Before movies like Amistad and the TV Series Roots, those seeking to visually represent the horrors of slavery had to rely on the paintbrush. Originally titled Slavers throwing overboard the Dead and Dying, Typhoon coming on, the painting shows the chained, indistinct fragments of African bodies being devoured by fanciful sea monsters as a ship sails into a storm.

Turner was inspired by the real life Zong Massacre. The British ship Zong set sail from Africa overloaded with slaves in 1781. When the ship sailed off course and water allegedly grew scarce, the crew abided by the age-old law of the sea: women and children first. Unfortunately, in this case that didn’t refer to lifeboats.

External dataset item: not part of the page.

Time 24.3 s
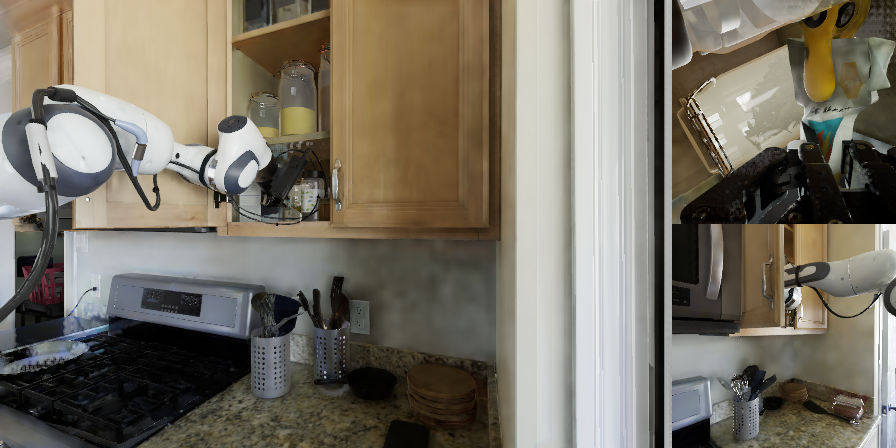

They started by forcing 54 female and child slaves through portholes into the sea, probably because they were less valuable than adult males. In the ensuing holocaust that lasted several days, 142 people were thrown overboard, including 10 who jumped in protest. After the first wave of killings, remaining victims begged the crew to starve them rather than dump them into the ocean, but the crew didn’t comply because they couldn’t collect insurance on slaves who died of natural causes.  

Upon reaching shore (with 420 imperial gallons of the supposedly dwindling water), the crew attempted to file an insurance claim on the murdered slaves. The courts ultimately ruled against them, not because of the atrocities they had committed, but because they were negligent and mismanaged their cargo. When abolitionists tried to press criminal charges, the British Solicitor General dismissed them. He said that no “human people” had been jettisoned, and that it was “madness to accuse these well-serving honorable men of murder…the case is the same as if wood had been thrown overboard.”

Turner painted The Slave Ship in 1840 as a propaganda piece, hoping it would catch the attention of Prince Albert at the British Anti-Slavery Conference. Instead, it caught the attention of critic John Ruskin, who bought the painting. Ruskin is famous for his sycophantic fawning over Turner’s work, as well as for refusing to have sex with his own gorgeous wife Effie Gray because she had pubic hair. Effie responded by running off and having plenty of sex with Pre-Raphaelite painter John Everett Millais, who was not so picky about landscaping.  Ruskin evidently had a more astute eye for painting than he did for women.

175 years later, Turner’s The Slave Ship is fresh in the zeitgeist.  The Zong court case is a major plot point in films like Belle (2013)Mr. Turner (2014), and Effie Gray (2014). Belle stars Gugu Mbatha-Raw in an Oscar-snubbed performance as the biracial subject of a famous portrait by Johann Zoffany. In Mr. Turner, Timothy Spall of Harry Potter fame plays the title artist in a richly textured biopic.  The cast includes Joshua McGuire as Slave Ship owner John Ruskin, who plays him to perfection as the most insufferable of Victorian hipsters. Emma Thompson’s Effie Gray also features Ruskin, played by Greg Wise opposite Dakota Fanning as his sex-starved wife.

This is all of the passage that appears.